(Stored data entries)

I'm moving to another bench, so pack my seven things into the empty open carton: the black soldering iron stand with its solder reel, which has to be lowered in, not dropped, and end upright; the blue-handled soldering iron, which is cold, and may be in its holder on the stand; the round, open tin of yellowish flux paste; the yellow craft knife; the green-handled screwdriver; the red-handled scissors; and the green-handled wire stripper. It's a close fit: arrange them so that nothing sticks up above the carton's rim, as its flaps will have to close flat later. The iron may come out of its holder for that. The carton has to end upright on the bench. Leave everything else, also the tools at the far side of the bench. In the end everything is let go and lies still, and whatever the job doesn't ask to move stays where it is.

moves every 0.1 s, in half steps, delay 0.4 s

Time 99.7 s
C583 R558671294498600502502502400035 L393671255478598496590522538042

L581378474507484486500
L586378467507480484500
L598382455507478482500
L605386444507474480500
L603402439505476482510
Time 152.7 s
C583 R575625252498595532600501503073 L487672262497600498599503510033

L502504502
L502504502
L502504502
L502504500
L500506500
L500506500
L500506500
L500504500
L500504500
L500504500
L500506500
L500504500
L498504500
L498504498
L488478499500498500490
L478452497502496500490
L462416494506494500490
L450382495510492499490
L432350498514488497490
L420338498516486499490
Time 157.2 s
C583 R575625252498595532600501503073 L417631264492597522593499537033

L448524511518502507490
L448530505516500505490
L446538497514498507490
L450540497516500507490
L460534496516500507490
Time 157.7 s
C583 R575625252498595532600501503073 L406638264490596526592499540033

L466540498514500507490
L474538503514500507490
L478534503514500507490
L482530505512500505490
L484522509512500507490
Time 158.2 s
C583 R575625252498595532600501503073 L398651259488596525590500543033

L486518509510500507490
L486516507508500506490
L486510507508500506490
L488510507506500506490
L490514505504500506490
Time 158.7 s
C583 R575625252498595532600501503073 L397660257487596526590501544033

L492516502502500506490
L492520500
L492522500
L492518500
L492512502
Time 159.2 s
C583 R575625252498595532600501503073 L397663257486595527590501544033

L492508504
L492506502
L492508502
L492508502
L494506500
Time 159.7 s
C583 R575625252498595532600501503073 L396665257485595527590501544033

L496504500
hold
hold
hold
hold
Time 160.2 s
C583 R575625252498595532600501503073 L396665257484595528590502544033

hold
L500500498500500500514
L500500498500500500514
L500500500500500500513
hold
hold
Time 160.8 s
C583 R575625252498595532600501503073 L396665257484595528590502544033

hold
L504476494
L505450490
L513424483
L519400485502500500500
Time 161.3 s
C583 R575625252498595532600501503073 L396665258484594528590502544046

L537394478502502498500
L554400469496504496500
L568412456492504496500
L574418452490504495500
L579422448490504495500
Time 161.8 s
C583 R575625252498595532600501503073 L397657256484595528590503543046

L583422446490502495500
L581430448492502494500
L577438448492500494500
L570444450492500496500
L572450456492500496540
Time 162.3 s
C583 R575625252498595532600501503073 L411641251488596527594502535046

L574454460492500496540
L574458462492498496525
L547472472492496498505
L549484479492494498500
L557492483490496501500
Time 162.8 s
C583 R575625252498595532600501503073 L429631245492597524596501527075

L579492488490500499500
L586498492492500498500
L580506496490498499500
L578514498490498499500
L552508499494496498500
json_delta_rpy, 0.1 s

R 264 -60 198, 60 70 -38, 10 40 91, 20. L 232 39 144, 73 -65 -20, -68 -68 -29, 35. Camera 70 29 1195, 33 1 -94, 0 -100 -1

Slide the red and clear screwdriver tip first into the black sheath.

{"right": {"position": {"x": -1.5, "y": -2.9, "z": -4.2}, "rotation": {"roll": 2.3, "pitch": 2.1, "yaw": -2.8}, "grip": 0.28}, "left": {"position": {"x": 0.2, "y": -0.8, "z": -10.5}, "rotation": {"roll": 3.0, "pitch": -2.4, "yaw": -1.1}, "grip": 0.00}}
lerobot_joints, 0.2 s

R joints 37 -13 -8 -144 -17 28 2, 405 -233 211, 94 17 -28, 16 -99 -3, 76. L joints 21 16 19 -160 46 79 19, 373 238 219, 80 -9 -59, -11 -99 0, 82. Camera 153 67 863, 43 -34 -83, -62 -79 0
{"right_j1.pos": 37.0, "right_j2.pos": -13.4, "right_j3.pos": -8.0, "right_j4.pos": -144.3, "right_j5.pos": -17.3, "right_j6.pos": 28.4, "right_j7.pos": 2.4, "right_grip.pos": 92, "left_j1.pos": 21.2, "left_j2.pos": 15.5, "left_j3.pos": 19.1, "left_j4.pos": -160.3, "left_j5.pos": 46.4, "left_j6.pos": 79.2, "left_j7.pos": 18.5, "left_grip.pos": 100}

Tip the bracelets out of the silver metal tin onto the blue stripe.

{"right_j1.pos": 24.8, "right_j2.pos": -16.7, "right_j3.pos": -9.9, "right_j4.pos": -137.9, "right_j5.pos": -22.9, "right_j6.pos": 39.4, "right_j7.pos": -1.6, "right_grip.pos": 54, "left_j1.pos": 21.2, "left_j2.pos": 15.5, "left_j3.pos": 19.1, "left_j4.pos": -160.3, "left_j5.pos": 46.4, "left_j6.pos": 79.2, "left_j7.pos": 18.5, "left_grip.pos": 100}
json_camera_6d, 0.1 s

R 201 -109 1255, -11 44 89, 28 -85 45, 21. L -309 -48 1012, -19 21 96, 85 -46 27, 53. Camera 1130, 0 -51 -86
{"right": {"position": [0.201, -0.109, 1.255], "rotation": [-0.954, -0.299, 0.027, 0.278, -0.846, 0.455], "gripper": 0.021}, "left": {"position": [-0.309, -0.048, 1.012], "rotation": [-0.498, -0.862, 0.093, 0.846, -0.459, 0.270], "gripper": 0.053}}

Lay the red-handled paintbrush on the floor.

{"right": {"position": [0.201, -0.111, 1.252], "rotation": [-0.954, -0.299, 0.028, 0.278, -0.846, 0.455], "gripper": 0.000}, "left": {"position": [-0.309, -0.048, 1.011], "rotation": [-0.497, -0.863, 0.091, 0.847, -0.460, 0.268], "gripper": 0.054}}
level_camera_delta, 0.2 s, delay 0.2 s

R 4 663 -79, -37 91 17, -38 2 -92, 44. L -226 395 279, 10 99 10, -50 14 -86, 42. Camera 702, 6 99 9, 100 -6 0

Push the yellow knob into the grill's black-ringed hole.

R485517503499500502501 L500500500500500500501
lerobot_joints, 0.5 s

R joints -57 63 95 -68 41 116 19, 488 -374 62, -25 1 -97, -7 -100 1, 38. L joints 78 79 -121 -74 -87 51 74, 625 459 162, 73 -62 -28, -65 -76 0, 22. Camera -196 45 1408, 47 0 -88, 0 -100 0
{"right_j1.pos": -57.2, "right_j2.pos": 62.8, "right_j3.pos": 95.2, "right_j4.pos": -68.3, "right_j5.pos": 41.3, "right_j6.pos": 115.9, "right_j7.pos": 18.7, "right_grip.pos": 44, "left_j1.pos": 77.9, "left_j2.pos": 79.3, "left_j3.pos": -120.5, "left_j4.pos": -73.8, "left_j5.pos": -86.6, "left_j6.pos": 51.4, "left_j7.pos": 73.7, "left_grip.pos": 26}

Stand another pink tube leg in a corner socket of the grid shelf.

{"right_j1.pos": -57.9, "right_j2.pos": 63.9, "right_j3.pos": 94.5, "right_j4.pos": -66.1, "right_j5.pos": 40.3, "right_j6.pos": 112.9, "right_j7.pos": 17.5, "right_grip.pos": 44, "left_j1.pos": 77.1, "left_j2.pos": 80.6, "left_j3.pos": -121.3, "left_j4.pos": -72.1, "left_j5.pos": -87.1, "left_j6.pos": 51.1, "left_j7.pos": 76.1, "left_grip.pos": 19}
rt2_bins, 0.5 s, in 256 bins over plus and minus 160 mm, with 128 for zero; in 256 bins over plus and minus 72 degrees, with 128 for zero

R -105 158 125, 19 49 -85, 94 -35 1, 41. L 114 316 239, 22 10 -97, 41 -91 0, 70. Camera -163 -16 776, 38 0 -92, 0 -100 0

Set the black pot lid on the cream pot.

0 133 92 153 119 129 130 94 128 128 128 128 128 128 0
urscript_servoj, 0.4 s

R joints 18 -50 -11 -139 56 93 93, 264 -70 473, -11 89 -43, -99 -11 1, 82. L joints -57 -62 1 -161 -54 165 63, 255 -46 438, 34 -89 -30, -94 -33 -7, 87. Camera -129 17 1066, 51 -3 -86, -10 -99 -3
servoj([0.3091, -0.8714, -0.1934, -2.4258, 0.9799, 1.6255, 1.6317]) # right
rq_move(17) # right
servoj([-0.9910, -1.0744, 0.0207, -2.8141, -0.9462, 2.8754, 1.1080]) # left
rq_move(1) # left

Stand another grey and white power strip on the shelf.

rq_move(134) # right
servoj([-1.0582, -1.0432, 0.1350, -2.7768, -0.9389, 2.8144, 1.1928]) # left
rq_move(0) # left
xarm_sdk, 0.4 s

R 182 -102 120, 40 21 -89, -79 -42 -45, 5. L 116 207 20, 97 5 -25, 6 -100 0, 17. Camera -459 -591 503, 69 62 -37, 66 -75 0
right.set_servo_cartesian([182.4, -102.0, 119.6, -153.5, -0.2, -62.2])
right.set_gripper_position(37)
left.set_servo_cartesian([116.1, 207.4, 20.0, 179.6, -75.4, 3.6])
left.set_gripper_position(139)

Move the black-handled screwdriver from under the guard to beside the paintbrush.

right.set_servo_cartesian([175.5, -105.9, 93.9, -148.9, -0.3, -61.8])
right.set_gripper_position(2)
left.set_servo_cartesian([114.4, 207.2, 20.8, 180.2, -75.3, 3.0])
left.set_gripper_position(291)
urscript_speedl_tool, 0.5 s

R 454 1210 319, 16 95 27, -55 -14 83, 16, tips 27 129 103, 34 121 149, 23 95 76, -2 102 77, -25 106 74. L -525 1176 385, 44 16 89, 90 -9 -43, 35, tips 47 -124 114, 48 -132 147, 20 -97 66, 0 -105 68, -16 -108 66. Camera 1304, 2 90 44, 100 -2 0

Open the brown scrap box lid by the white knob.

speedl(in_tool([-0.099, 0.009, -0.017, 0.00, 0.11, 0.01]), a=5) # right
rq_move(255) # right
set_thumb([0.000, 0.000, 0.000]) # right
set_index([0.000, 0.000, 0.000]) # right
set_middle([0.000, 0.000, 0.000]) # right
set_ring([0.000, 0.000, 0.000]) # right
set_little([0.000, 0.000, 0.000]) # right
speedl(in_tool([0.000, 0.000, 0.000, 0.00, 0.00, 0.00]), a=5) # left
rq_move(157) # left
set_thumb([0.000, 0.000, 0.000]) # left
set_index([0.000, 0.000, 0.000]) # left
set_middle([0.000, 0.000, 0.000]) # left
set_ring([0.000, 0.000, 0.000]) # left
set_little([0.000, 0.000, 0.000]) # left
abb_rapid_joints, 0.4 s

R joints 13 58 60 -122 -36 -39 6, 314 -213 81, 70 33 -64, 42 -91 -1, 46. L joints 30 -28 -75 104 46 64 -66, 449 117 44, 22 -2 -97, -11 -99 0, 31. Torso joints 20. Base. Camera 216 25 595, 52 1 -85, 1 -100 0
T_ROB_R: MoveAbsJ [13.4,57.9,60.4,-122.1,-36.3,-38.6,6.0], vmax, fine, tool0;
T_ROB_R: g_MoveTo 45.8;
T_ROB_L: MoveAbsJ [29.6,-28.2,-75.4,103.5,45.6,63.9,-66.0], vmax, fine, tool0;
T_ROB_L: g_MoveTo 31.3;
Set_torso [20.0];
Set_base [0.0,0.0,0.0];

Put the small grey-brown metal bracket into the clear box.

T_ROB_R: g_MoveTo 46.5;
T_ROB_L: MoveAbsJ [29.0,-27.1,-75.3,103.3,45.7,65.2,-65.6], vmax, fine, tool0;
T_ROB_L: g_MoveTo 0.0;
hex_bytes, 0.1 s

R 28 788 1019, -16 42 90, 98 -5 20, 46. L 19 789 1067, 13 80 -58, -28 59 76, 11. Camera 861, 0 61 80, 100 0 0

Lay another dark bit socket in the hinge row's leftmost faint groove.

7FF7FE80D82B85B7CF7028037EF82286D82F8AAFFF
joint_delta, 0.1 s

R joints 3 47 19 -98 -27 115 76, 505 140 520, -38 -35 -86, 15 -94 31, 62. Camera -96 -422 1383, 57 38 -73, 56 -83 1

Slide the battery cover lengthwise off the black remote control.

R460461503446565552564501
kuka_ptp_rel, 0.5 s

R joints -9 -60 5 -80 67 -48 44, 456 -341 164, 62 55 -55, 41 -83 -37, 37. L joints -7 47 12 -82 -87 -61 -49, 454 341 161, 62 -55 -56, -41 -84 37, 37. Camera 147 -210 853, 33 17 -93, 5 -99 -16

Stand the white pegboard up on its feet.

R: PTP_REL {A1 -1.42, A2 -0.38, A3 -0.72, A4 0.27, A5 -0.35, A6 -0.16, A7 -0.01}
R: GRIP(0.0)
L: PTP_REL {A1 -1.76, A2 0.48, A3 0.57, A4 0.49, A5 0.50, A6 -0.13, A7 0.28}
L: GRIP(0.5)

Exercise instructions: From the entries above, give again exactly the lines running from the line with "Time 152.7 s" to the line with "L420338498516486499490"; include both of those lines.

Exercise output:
Time 152.7 s
C583 R575625252498595532600501503073 L487672262497600498599503510033

L502504502
L502504502
L502504502
L502504500
L500506500
L500506500
L500506500
L500504500
L500504500
L500504500
L500506500
L500504500
L498504500
L498504498
L488478499500498500490
L478452497502496500490
L462416494506494500490
L450382495510492499490
L432350498514488497490
L420338498516486499490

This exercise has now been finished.